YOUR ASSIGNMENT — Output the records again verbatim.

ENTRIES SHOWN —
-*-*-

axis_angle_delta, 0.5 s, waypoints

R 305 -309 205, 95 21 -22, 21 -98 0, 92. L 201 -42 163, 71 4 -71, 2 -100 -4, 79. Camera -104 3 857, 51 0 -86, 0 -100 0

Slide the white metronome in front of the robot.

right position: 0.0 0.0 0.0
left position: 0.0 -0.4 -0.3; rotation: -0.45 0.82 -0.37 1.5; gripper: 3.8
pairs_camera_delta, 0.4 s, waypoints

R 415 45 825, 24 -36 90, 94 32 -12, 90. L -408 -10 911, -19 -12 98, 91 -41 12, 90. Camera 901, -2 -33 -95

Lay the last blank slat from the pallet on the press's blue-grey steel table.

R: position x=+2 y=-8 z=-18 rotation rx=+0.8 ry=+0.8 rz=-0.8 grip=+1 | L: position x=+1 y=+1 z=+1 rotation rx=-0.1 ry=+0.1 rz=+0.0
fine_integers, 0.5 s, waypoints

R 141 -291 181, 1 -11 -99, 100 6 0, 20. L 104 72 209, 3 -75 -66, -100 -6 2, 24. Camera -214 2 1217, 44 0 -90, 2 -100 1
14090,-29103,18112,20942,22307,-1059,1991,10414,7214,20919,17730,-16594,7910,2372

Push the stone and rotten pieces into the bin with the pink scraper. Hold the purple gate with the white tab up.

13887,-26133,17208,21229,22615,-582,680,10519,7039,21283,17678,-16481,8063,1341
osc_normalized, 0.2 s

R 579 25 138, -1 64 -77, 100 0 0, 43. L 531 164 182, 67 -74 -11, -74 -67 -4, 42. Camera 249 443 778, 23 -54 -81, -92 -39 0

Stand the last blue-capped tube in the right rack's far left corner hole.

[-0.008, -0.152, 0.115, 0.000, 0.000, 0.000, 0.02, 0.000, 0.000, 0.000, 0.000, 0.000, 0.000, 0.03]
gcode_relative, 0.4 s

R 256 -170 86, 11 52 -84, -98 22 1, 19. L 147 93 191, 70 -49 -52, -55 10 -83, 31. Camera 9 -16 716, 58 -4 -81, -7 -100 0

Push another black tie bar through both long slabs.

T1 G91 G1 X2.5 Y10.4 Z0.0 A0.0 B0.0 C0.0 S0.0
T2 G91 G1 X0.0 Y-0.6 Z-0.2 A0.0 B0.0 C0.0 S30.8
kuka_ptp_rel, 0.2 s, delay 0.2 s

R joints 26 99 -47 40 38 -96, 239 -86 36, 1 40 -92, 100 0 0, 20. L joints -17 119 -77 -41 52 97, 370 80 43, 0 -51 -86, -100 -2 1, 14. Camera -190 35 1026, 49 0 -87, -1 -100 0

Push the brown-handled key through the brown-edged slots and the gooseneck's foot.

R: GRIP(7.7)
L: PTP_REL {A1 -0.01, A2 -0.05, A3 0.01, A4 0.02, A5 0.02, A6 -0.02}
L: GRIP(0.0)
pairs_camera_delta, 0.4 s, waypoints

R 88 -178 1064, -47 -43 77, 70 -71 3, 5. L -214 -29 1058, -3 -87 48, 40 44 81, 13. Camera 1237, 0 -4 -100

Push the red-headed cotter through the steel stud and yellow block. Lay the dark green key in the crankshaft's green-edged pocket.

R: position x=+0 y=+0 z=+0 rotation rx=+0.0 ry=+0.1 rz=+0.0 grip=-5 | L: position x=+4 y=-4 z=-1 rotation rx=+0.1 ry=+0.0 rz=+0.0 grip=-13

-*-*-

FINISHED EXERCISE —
axis_angle_delta, 0.5 s, waypoints

R 305 -309 205, 95 21 -22, 21 -98 0, 92. L 201 -42 163, 71 4 -71, 2 -100 -4, 79. Camera -104 3 857, 51 0 -86, 0 -100 0

Slide the white metronome in front of the robot.

right position: 0.0 0.0 0.0
left position: 0.0 -0.4 -0.3; rotation: -0.45 0.82 -0.37 1.5; gripper: 3.8
pairs_camera_delta, 0.4 s, waypoints

R 415 45 825, 24 -36 90, 94 32 -12, 90. L -408 -10 911, -19 -12 98, 91 -41 12, 90. Camera 901, -2 -33 -95

Lay the last blank slat from the pallet on the press's blue-grey steel table.

R: position x=+2 y=-8 z=-18 rotation rx=+0.8 ry=+0.8 rz=-0.8 grip=+1 | L: position x=+1 y=+1 z=+1 rotation rx=-0.1 ry=+0.1 rz=+0.0
fine_integers, 0.5 s, waypoints

R 141 -291 181, 1 -11 -99, 100 6 0, 20. L 104 72 209, 3 -75 -66, -100 -6 2, 24. Camera -214 2 1217, 44 0 -90, 2 -100 1
14090,-29103,18112,20942,22307,-1059,1991,10414,7214,20919,17730,-16594,7910,2372

Push the stone and rotten pieces into the bin with the pink scraper. Hold the purple gate with the white tab up.

13887,-26133,17208,21229,22615,-582,680,10519,7039,21283,17678,-16481,8063,1341
osc_normalized, 0.2 s

R 579 25 138, -1 64 -77, 100 0 0, 43. L 531 164 182, 67 -74 -11, -74 -67 -4, 42. Camera 249 443 778, 23 -54 -81, -92 -39 0

Stand the last blue-capped tube in the right rack's far left corner hole.

[-0.008, -0.152, 0.115, 0.000, 0.000, 0.000, 0.02, 0.000, 0.000, 0.000, 0.000, 0.000, 0.000, 0.03]
gcode_relative, 0.4 s

R 256 -170 86, 11 52 -84, -98 22 1, 19. L 147 93 191, 70 -49 -52, -55 10 -83, 31. Camera 9 -16 716, 58 -4 -81, -7 -100 0

Push another black tie bar through both long slabs.

T1 G91 G1 X2.5 Y10.4 Z0.0 A0.0 B0.0 C0.0 S0.0
T2 G91 G1 X0.0 Y-0.6 Z-0.2 A0.0 B0.0 C0.0 S30.8
kuka_ptp_rel, 0.2 s, delay 0.2 s

R joints 26 99 -47 40 38 -96, 239 -86 36, 1 40 -92, 100 0 0, 20. L joints -17 119 -77 -41 52 97, 370 80 43, 0 -51 -86, -100 -2 1, 14. Camera -190 35 1026, 49 0 -87, -1 -100 0

Push the brown-handled key through the brown-edged slots and the gooseneck's foot.

R: GRIP(7.7)
L: PTP_REL {A1 -0.01, A2 -0.05, A3 0.01, A4 0.02, A5 0.02, A6 -0.02}
L: GRIP(0.0)
pairs_camera_delta, 0.4 s, waypoints

R 88 -178 1064, -47 -43 77, 70 -71 3, 5. L -214 -29 1058, -3 -87 48, 40 44 81, 13. Camera 1237, 0 -4 -100

Push the red-headed cotter through the steel stud and yellow block. Lay the dark green key in the crankshaft's green-edged pocket.

R: position x=+0 y=+0 z=+0 rotation rx=+0.0 ry=+0.1 rz=+0.0 grip=-5 | L: position x=+4 y=-4 z=-1 rotation rx=+0.1 ry=+0.0 rz=+0.0 grip=-13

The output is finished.